Note: values on this page will change with every website update since they are based on randomly created values and the page was written in R Markdown. However, the methodology remains unchanged. This page was generated on 17 March 2020.

Introduction

Conducting antimicrobial resistance analysis unfortunately requires in-depth knowledge from different scientific fields, which makes it hard to do right. At least, it requires:

  • Good questions (always start with these!)
  • A thorough understanding of (clinical) epidemiology, to understand the clinical and epidemiological relevance and possible bias of results
  • A thorough understanding of (clinical) microbiology/infectious diseases, to understand which microorganisms are causal to which infections and the implications of pharmaceutical treatment
  • Experience with data analysis with microbiological tests and their results, to understand the determination and limitations of MIC values and their interpretations to RSI values
  • Availability of the biological taxonomy of microorganisms and probably normalisation factors for pharmaceuticals, such as defined daily doses (DDD)
  • Available (inter-)national guidelines, and profound methods to apply them

Of course, we cannot instantly provide you with knowledge and experience.

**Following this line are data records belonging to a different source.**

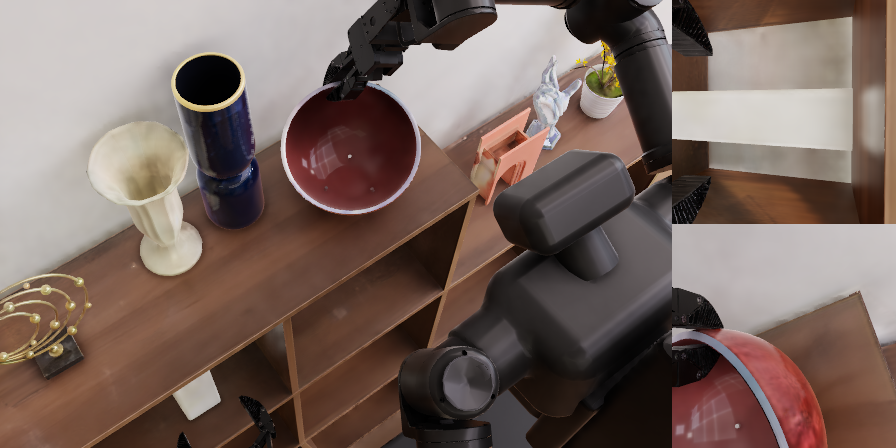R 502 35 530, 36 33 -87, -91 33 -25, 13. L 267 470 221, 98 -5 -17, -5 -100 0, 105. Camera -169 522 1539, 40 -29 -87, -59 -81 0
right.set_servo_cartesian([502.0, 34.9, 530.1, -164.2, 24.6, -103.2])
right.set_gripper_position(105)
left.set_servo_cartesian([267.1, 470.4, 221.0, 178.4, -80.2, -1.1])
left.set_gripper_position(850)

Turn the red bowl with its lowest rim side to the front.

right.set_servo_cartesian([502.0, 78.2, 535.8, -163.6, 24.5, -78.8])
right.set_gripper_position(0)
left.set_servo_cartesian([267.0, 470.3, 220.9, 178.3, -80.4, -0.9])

But with this AMR package, we aimed at providing (1) tools to simplify antimicrobial resistance data cleaning, transformation and analysis, (2) methods to easily incorporate international guidelines and (3) scientifically reliable reference data, including the requirements mentioned above.

The AMR package enables standardised and reproducible antimicrobial resistance analysis, with the application of evidence-based rules, determination of first isolates, translation of various codes for microorganisms and antimicrobial agents, determination of (multi-drug) resistant microorganisms, and calculation of antimicrobial resistance, prevalence and future trends.

Preparation

For this tutorial, we will create fake demonstration data to work with.

You can skip to Cleaning the data if you already have your own data ready. If you start your analysis, try to make the structure of your data generally look like this:

date patient_id mo AMX CIP
2020-03-17 abcd Escherichia coli S S
2020-03-17 abcd Escherichia coli S R
2020-03-17 efgh Escherichia coli R S

Needed R packages

As with many uses in R, we need some additional packages for AMR analysis. Our package works closely together with the tidyverse packages dplyr and ggplot2 by Dr Hadley Wickham. The tidyverse tremendously improves the way we conduct data science - it allows for a very natural way of writing syntaxes and creating beautiful plots in R.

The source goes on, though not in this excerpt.